We will want to use substitution. Note that if we let #u=ln(x)#, then #(du)/dx=1/x# and #du=dx/x#, which is currently present in the integral.

Before making these substitutions, note that making the substitutions will necessitate that the boundaries change.

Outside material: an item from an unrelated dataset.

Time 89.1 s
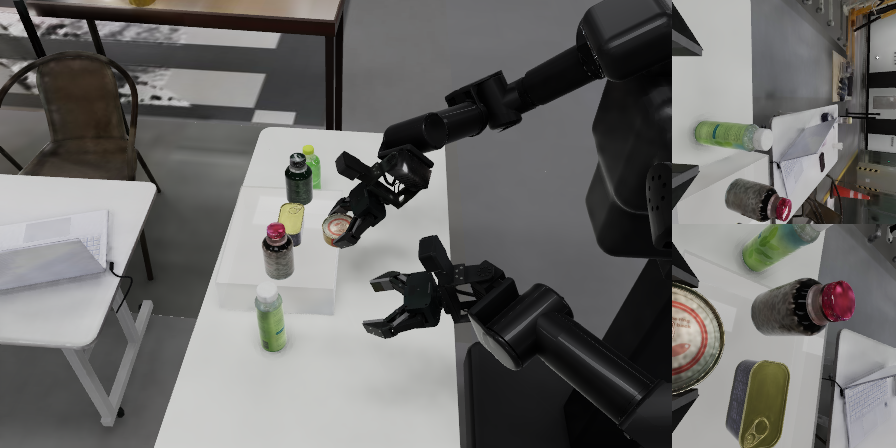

To change them, plug the current bounds into #u=ln(x)#.

We see that #e# becomes #u(e)=ln(e)=1# and #e^81# becomes #u(e^81)=ln(e^81)=81#.

Thus, since #color(red)(u=ln(x))# and #color(blue)(du=dx/x)#:

#int_e^(e^81)color(blue)dx/(color(blue)xsqrtcolor(red)ln(x))=int_1^81(du)/sqrtu#

Rewrite the integral:

#int_1^81(du)/sqrtu=int_1^81u^(-1/2)du#

Which can be integrated using the rule:

#int_a^bu^ndu=[u^(n+1)/(n+1)]_a^b" "" ",n!=-1#

So:

#int_1^81u^(-1/2)du=[u^(-1/2+1)/(-1/2+1)]_1^81=[2sqrtu]_1^81=2sqrt81-2sqrt1=16#

Jul 23, 2016

16

Explanation:

just as an alternative approach,

for #int_e^(e^81)dx/(xsqrtln(x))#

if you recognise the pattern

#d/dx (sqrtln(x) )#

#= 1/2 1/ sqrt (ln( x)) * 1/x#

then the integral is

#int_e^(e^81) d/dx (2 sqrtln(x)) \ dx#

#=2 [ sqrtln(x) ]_e^(e^81)#

#2( [ sqrt(81)] - [ sqrt(1) ] ) = 16#